I’m not exactly sure where to start this post. I have a lot of ideas and thoughts floating around, and how to get them out (witout sounded stupid) is going to be hard. Please bare with me
The past few weeks, I have been having a really hard time with food. Between the baby, no sleep, and no exercise. I was a bit of a mess. I know that if I don’t exercise or get outside every few days, I become a crabby lady. (and crabby is a nice way of putting it)
I did workout Friday before the baby came. Even getting up at 530 am to go on a bike ride before picking him up. We did go for walks, play tennis (well not the baby), and I was running around with his schedule. and 4 hours of sleep resulted in a cookie binge
But I didn’t get a good sweaty workout in. My muscles were starting to feel mushy again (you know what I mean!) I started getting testy at little things, and I wasn’t sleeping well.

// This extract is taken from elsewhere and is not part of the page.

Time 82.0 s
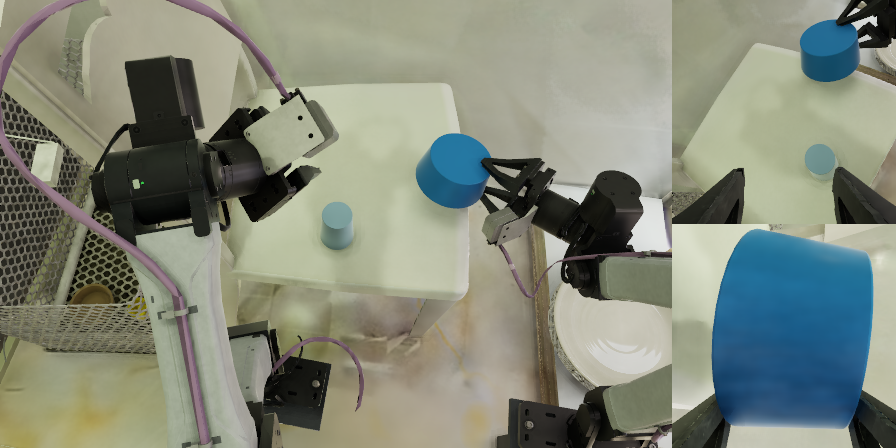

(rewind to a few months ago)
I made a pact with myself. This year was my year. I wasn’t HOPING to lose the weight. I wasn’t GOING to try my best. I AM going to lose the weight and feel better about myself. For me and for Andrew. Once I made that decision, it was smooth sailing. HAHA who am I kidding, it was hard! But once I got in the groove of eating better and working out FOR FUN, the weight started coming off! I lost 7 lbs, I was sleeping better, and had more energy. I wasn’t crabby, and I felt great.
(back to the present)
I don’t know why I didn’t plan a little better for the baby. Have meals prep (no cookies in the house). Slept when he was sleeping (instead of up reading my book) but you live and your learn. I did gain some back.

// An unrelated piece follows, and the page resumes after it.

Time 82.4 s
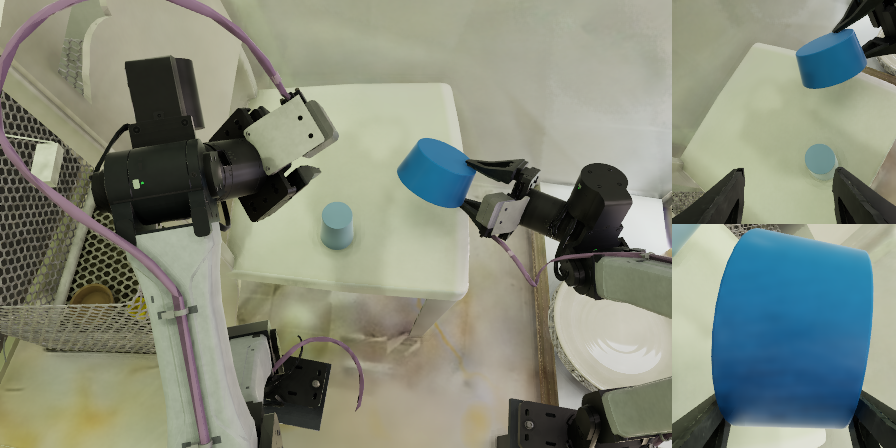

I keep going back and forth about whether or not to share my weight and the weight lose each week (probably because I am mortified by the number) I know that I shouldn’t be defined by that number, but I hate it. If I eat bad or my clothes don’t fit I start with the negative talk. “you are so fat” “look she can lose weight, why can’t you” “why do you keep doing this to yourself”. It all has to stop.
Ok moving on. I did buy a groupon for a massage with the plans to use that when I lose 10% of my weight. I have awhile before that. Now I need to think of a lower goal. Like 5 lbs or so many workouts in a week. Something to keep me motivated.
Andrew and I want to race in a color run this fall, which I am super excited about! We also play tennis at least once of week. Go to the pool on my days off. And I hit up the gym. All that moving adds up big time! I am also exercising for fun, and included Andrew by getting out of the house and playing like we used to as kids!
Now I just have to get my eating in check. (luckily those cookies are out of the house and gone) I have also been making sure to get to bed before 10. I need my sleep. Which leads to more energy to work out, and prepare healthier foods.
I know this post is a bit over the place. I swear I don’t mean it to be that way, I just had to get it out there that I was doing really great. I had finally had that LIGHT BULB moment when I realized I need to do this FOR ME. To be healthy. I know that I am going to have days (weeks) that stink, but I promise I will get back to it. Not because I HAVE to, but because I WANT to. Last week was just one of those weeks. Now I have to pick myself up, stop the negative talk about myself and move on!
Question for you:
What is one “healthy” thing you do eat day/week?
What is your favorite “fun” why to exercise?